Flexible packaging grows exports


WHILE the economic crisis in Europe and the US may seem like a long way away, it’s a very real challenge in the Western Cape where many fruit, vegetable and wine growers are having to manage the negative effects of weak demand for exports. According to the Western Cape Department of Economic Development and Tourism’s quarterly report by the Bureau for Economic Research (17 November 2011), the province produces approximately 60% of South Africa’s agricultural exports. Nearly 50% goes to Europe and the US, with countries in the European Union receiving the lion’s share of 41%.

From an export perspective, the report concludes that the Western Cape is very exposed to the heightened global economic uncertainty, particularly the developments in Europe, namely the sovereign debt crisis and severe austerity measures. This decline in demand led to a slump in Manufacturing Business Confidence during the reporting period.

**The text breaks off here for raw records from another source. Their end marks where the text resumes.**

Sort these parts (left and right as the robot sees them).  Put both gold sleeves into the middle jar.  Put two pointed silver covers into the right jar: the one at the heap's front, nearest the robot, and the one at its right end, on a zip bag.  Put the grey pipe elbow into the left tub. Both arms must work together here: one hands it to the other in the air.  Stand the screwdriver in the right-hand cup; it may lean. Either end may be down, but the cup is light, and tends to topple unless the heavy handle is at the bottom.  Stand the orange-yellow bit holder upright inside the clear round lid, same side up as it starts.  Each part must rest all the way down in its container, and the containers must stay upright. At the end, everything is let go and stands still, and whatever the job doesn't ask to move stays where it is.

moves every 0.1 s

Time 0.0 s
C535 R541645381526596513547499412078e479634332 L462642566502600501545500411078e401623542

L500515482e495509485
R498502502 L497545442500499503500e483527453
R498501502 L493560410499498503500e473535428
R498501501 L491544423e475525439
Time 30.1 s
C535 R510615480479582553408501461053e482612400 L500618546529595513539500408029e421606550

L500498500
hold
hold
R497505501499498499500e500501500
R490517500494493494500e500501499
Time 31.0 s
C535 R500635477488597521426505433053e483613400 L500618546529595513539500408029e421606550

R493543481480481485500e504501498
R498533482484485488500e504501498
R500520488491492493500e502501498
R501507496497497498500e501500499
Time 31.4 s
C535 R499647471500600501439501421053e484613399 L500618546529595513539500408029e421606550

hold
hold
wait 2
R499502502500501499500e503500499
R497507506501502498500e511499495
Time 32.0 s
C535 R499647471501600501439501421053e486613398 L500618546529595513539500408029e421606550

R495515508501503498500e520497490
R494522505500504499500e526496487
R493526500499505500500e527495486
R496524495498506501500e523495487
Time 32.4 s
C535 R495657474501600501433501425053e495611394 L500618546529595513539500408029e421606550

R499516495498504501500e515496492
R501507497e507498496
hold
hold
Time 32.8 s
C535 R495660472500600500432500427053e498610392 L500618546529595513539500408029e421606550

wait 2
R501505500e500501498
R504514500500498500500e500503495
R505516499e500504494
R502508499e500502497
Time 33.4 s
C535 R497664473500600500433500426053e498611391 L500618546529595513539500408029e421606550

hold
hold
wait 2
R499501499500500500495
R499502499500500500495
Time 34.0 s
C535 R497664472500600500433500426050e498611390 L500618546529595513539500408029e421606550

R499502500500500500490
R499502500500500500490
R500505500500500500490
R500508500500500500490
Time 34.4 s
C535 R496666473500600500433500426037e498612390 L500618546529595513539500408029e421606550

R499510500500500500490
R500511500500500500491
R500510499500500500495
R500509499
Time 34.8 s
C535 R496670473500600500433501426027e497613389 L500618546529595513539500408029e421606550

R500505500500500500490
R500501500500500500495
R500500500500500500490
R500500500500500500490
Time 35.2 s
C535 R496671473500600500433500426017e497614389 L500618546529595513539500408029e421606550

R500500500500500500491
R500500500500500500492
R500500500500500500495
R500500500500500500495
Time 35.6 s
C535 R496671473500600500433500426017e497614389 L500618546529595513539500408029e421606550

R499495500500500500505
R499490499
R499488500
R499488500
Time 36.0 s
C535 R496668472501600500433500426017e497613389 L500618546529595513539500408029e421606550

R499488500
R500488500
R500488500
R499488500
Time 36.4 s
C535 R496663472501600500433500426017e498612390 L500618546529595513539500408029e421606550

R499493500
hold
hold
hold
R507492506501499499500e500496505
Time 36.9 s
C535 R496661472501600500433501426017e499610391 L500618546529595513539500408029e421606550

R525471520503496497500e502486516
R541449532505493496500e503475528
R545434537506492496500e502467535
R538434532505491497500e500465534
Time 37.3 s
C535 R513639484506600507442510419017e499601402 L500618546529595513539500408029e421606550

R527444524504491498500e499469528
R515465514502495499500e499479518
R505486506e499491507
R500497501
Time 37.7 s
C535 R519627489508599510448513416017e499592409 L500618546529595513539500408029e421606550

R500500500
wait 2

But Robin Moore, the managing director of Nampak Flexible, Africa’s leading flexible packaging company, is optimistic and upbeat. “Increasingly, growers are identifying our flexible bags, pouches and sachets as a means of gaining competitive advantage in the tough export market. There’s no doubt that our A to Z range is like packaging nirvana for exporters, offering superior performance across the whole supply chain, specifically in terms of cost efficiencies, print quality, pack functionality and consumer convenience,” he says.